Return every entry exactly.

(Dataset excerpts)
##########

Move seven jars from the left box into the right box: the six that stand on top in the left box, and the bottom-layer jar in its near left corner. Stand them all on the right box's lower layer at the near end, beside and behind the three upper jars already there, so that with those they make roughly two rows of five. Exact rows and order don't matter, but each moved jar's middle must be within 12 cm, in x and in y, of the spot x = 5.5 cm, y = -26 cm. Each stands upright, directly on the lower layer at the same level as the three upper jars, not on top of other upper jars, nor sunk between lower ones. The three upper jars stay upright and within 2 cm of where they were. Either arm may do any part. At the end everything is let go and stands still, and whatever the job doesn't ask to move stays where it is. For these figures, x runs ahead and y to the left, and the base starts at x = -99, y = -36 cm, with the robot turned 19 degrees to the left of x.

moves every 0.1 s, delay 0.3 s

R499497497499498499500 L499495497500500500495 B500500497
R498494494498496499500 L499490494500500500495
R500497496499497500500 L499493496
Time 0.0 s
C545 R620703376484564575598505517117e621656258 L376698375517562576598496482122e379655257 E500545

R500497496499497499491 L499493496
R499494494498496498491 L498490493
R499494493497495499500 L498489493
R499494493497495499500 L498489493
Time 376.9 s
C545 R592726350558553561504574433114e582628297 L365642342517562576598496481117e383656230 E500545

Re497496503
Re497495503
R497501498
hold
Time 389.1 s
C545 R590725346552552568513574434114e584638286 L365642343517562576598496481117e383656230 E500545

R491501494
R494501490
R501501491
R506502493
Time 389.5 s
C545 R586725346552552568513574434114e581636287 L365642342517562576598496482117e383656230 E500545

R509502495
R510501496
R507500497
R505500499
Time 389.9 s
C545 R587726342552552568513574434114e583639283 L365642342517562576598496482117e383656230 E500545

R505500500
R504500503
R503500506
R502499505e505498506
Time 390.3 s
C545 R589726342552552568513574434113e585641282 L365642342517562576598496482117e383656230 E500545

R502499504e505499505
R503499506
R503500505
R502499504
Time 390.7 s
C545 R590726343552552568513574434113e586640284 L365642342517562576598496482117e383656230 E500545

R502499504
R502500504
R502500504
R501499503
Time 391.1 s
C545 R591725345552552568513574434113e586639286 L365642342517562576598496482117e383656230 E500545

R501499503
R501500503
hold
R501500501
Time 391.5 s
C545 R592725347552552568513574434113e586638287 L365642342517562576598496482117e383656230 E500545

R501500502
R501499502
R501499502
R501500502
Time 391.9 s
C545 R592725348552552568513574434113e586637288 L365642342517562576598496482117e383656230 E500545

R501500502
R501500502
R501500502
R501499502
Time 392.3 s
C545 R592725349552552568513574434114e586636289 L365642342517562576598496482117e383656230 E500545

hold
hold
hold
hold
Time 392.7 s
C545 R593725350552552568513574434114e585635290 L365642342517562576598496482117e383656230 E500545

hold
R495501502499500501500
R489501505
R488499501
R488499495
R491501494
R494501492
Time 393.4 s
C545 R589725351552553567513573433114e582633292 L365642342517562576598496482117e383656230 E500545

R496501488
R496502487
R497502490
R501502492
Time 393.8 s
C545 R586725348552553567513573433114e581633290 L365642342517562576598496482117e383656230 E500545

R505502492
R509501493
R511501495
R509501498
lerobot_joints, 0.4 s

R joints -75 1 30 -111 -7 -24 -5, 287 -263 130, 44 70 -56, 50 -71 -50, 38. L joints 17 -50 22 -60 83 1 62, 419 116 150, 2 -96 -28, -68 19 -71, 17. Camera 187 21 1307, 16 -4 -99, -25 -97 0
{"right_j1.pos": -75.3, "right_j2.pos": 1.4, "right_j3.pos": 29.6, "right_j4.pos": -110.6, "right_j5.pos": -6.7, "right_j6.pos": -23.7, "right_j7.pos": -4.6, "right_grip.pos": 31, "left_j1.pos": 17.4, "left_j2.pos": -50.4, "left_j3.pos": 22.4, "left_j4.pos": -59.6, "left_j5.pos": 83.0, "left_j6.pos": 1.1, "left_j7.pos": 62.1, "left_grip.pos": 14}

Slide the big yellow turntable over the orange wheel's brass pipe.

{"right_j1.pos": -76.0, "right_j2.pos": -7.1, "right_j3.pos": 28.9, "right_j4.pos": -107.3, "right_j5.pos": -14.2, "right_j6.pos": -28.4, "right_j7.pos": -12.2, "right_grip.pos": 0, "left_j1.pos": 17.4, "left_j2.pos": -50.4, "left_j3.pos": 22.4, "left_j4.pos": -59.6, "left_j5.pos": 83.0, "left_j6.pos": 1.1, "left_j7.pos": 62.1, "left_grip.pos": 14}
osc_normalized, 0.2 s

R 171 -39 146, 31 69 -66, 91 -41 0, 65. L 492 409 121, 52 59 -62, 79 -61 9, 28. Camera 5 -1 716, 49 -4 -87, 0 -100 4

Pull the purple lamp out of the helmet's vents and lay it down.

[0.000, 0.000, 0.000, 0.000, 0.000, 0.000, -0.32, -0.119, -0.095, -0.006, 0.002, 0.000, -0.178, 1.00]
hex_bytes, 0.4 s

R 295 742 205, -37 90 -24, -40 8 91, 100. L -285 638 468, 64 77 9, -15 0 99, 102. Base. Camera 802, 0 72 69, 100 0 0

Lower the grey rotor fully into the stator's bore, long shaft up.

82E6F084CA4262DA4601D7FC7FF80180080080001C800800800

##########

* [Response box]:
Move seven jars from the left box into the right box: the six that stand on top in the left box, and the bottom-layer jar in its near left corner. Stand them all on the right box's lower layer at the near end, beside and behind the three upper jars already there, so that with those they make roughly two rows of five. Exact rows and order don't matter, but each moved jar's middle must be within 12 cm, in x and in y, of the spot x = 5.5 cm, y = -26 cm. Each stands upright, directly on the lower layer at the same level as the three upper jars, not on top of other upper jars, nor sunk between lower ones. The three upper jars stay upright and within 2 cm of where they were. Either arm may do any part. At the end everything is let go and stands still, and whatever the job doesn't ask to move stays where it is. For these figures, x runs ahead and y to the left, and the base starts at x = -99, y = -36 cm, with the robot turned 19 degrees to the left of x.

moves every 0.1 s, delay 0.3 s

R499497497499498499500 L499495497500500500495 B500500497
R498494494498496499500 L499490494500500500495
R500497496499497500500 L499493496
Time 0.0 s
C545 R620703376484564575598505517117e621656258 L376698375517562576598496482122e379655257 E500545

R500497496499497499491 L499493496
R499494494498496498491 L498490493
R499494493497495499500 L498489493
R499494493497495499500 L498489493
Time 376.9 s
C545 R592726350558553561504574433114e582628297 L365642342517562576598496481117e383656230 E500545

Re497496503
Re497495503
R497501498
hold
Time 389.1 s
C545 R590725346552552568513574434114e584638286 L365642343517562576598496481117e383656230 E500545

R491501494
R494501490
R501501491
R506502493
Time 389.5 s
C545 R586725346552552568513574434114e581636287 L365642342517562576598496482117e383656230 E500545

R509502495
R510501496
R507500497
R505500499
Time 389.9 s
C545 R587726342552552568513574434114e583639283 L365642342517562576598496482117e383656230 E500545

R505500500
R504500503
R503500506
R502499505e505498506
Time 390.3 s
C545 R589726342552552568513574434113e585641282 L365642342517562576598496482117e383656230 E500545

R502499504e505499505
R503499506
R503500505
R502499504
Time 390.7 s
C545 R590726343552552568513574434113e586640284 L365642342517562576598496482117e383656230 E500545

R502499504
R502500504
R502500504
R501499503
Time 391.1 s
C545 R591725345552552568513574434113e586639286 L365642342517562576598496482117e383656230 E500545

R501499503
R501500503
hold
R501500501
Time 391.5 s
C545 R592725347552552568513574434113e586638287 L365642342517562576598496482117e383656230 E500545

R501500502
R501499502
R501499502
R501500502
Time 391.9 s
C545 R592725348552552568513574434113e586637288 L365642342517562576598496482117e383656230 E500545

R501500502
R501500502
R501500502
R501499502
Time 392.3 s
C545 R592725349552552568513574434114e586636289 L365642342517562576598496482117e383656230 E500545

hold
hold
hold
hold
Time 392.7 s
C545 R593725350552552568513574434114e585635290 L365642342517562576598496482117e383656230 E500545

hold
R495501502499500501500
R489501505
R488499501
R488499495
R491501494
R494501492
Time 393.4 s
C545 R589725351552553567513573433114e582633292 L365642342517562576598496482117e383656230 E500545

R496501488
R496502487
R497502490
R501502492
Time 393.8 s
C545 R586725348552553567513573433114e581633290 L365642342517562576598496482117e383656230 E500545

R505502492
R509501493
R511501495
R509501498
lerobot_joints, 0.4 s

R joints -75 1 30 -111 -7 -24 -5, 287 -263 130, 44 70 -56, 50 -71 -50, 38. L joints 17 -50 22 -60 83 1 62, 419 116 150, 2 -96 -28, -68 19 -71, 17. Camera 187 21 1307, 16 -4 -99, -25 -97 0
{"right_j1.pos": -75.3, "right_j2.pos": 1.4, "right_j3.pos": 29.6, "right_j4.pos": -110.6, "right_j5.pos": -6.7, "right_j6.pos": -23.7, "right_j7.pos": -4.6, "right_grip.pos": 31, "left_j1.pos": 17.4, "left_j2.pos": -50.4, "left_j3.pos": 22.4, "left_j4.pos": -59.6, "left_j5.pos": 83.0, "left_j6.pos": 1.1, "left_j7.pos": 62.1, "left_grip.pos": 14}

Slide the big yellow turntable over the orange wheel's brass pipe.

{"right_j1.pos": -76.0, "right_j2.pos": -7.1, "right_j3.pos": 28.9, "right_j4.pos": -107.3, "right_j5.pos": -14.2, "right_j6.pos": -28.4, "right_j7.pos": -12.2, "right_grip.pos": 0, "left_j1.pos": 17.4, "left_j2.pos": -50.4, "left_j3.pos": 22.4, "left_j4.pos": -59.6, "left_j5.pos": 83.0, "left_j6.pos": 1.1, "left_j7.pos": 62.1, "left_grip.pos": 14}
osc_normalized, 0.2 s

R 171 -39 146, 31 69 -66, 91 -41 0, 65. L 492 409 121, 52 59 -62, 79 -61 9, 28. Camera 5 -1 716, 49 -4 -87, 0 -100 4

Pull the purple lamp out of the helmet's vents and lay it down.

[0.000, 0.000, 0.000, 0.000, 0.000, 0.000, -0.32, -0.119, -0.095, -0.006, 0.002, 0.000, -0.178, 1.00]
hex_bytes, 0.4 s

R 295 742 205, -37 90 -24, -40 8 91, 100. L -285 638 468, 64 77 9, -15 0 99, 102. Base. Camera 802, 0 72 69, 100 0 0

Lower the grey rotor fully into the stator's bore, long shaft up.

82E6F084CA4262DA4601D7FC7FF80180080080001C800800800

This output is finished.